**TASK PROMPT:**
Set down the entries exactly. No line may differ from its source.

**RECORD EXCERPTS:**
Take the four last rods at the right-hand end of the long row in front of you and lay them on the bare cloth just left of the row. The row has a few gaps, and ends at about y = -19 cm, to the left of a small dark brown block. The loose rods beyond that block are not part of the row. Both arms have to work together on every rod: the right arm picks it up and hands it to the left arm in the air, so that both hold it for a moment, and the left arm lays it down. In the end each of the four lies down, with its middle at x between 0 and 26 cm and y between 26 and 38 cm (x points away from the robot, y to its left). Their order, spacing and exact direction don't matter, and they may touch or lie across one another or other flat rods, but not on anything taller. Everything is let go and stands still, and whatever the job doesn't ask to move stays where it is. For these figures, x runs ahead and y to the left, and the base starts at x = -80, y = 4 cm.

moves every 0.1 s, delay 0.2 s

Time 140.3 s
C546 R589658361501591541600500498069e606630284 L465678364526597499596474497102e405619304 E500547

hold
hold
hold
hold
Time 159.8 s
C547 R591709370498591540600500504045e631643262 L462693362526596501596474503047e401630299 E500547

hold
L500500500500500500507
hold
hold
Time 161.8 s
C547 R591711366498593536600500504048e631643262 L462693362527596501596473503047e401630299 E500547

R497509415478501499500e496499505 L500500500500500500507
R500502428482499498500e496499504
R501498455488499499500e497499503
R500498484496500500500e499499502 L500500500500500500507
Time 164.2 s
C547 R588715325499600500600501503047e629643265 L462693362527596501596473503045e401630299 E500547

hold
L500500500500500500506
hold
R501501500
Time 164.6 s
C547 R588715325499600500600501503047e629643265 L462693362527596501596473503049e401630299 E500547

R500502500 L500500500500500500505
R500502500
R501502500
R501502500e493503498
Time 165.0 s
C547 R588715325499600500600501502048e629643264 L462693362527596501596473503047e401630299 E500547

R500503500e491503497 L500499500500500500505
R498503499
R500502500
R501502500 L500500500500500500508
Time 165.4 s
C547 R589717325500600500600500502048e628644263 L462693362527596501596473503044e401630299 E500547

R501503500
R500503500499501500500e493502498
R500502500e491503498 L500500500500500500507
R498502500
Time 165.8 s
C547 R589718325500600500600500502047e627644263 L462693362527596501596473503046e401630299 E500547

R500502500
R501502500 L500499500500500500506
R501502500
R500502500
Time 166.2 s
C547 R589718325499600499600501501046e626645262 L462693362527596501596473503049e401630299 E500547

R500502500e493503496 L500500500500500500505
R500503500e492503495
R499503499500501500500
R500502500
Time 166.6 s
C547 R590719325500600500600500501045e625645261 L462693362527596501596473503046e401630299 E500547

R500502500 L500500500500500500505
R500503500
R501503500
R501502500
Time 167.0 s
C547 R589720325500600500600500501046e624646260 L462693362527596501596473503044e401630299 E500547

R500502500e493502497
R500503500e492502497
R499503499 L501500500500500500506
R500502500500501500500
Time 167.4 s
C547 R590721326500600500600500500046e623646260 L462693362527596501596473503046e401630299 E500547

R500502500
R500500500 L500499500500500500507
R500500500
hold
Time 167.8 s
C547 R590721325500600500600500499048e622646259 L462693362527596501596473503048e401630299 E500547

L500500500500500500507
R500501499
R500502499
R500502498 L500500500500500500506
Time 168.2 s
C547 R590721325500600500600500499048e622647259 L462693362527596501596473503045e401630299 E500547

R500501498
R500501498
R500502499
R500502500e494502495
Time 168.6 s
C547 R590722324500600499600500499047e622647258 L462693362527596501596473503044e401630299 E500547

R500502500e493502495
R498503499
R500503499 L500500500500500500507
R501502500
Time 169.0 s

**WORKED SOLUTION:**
Take the four last rods at the right-hand end of the long row in front of you and lay them on the bare cloth just left of the row. The row has a few gaps, and ends at about y = -19 cm, to the left of a small dark brown block. The loose rods beyond that block are not part of the row. Both arms have to work together on every rod: the right arm picks it up and hands it to the left arm in the air, so that both hold it for a moment, and the left arm lays it down. In the end each of the four lies down, with its middle at x between 0 and 26 cm and y between 26 and 38 cm (x points away from the robot, y to its left). Their order, spacing and exact direction don't matter, and they may touch or lie across one another or other flat rods, but not on anything taller. Everything is let go and stands still, and whatever the job doesn't ask to move stays where it is. For these figures, x runs ahead and y to the left, and the base starts at x = -80, y = 4 cm.

moves every 0.1 s, delay 0.2 s

Time 140.3 s
C546 R589658361501591541600500498069e606630284 L465678364526597499596474497102e405619304 E500547

hold
hold
hold
hold
Time 159.8 s
C547 R591709370498591540600500504045e631643262 L462693362526596501596474503047e401630299 E500547

hold
L500500500500500500507
hold
hold
Time 161.8 s
C547 R591711366498593536600500504048e631643262 L462693362527596501596473503047e401630299 E500547

R497509415478501499500e496499505 L500500500500500500507
R500502428482499498500e496499504
R501498455488499499500e497499503
R500498484496500500500e499499502 L500500500500500500507
Time 164.2 s
C547 R588715325499600500600501503047e629643265 L462693362527596501596473503045e401630299 E500547

hold
L500500500500500500506
hold
R501501500
Time 164.6 s
C547 R588715325499600500600501503047e629643265 L462693362527596501596473503049e401630299 E500547

R500502500 L500500500500500500505
R500502500
R501502500
R501502500e493503498
Time 165.0 s
C547 R588715325499600500600501502048e629643264 L462693362527596501596473503047e401630299 E500547

R500503500e491503497 L500499500500500500505
R498503499
R500502500
R501502500 L500500500500500500508
Time 165.4 s
C547 R589717325500600500600500502048e628644263 L462693362527596501596473503044e401630299 E500547

R501503500
R500503500499501500500e493502498
R500502500e491503498 L500500500500500500507
R498502500
Time 165.8 s
C547 R589718325500600500600500502047e627644263 L462693362527596501596473503046e401630299 E500547

R500502500
R501502500 L500499500500500500506
R501502500
R500502500
Time 166.2 s
C547 R589718325499600499600501501046e626645262 L462693362527596501596473503049e401630299 E500547

R500502500e493503496 L500500500500500500505
R500503500e492503495
R499503499500501500500
R500502500
Time 166.6 s
C547 R590719325500600500600500501045e625645261 L462693362527596501596473503046e401630299 E500547

R500502500 L500500500500500500505
R500503500
R501503500
R501502500
Time 167.0 s
C547 R589720325500600500600500501046e624646260 L462693362527596501596473503044e401630299 E500547

R500502500e493502497
R500503500e492502497
R499503499 L501500500500500500506
R500502500500501500500
Time 167.4 s
C547 R590721326500600500600500500046e623646260 L462693362527596501596473503046e401630299 E500547

R500502500
R500500500 L500499500500500500507
R500500500
hold
Time 167.8 s
C547 R590721325500600500600500499048e622646259 L462693362527596501596473503048e401630299 E500547

L500500500500500500507
R500501499
R500502499
R500502498 L500500500500500500506
Time 168.2 s
C547 R590721325500600500600500499048e622647259 L462693362527596501596473503045e401630299 E500547

R500501498
R500501498
R500502499
R500502500e494502495
Time 168.6 s
C547 R590722324500600499600500499047e622647258 L462693362527596501596473503044e401630299 E500547

R500502500e493502495
R498503499
R500503499 L500500500500500500507
R501502500
Time 169.0 s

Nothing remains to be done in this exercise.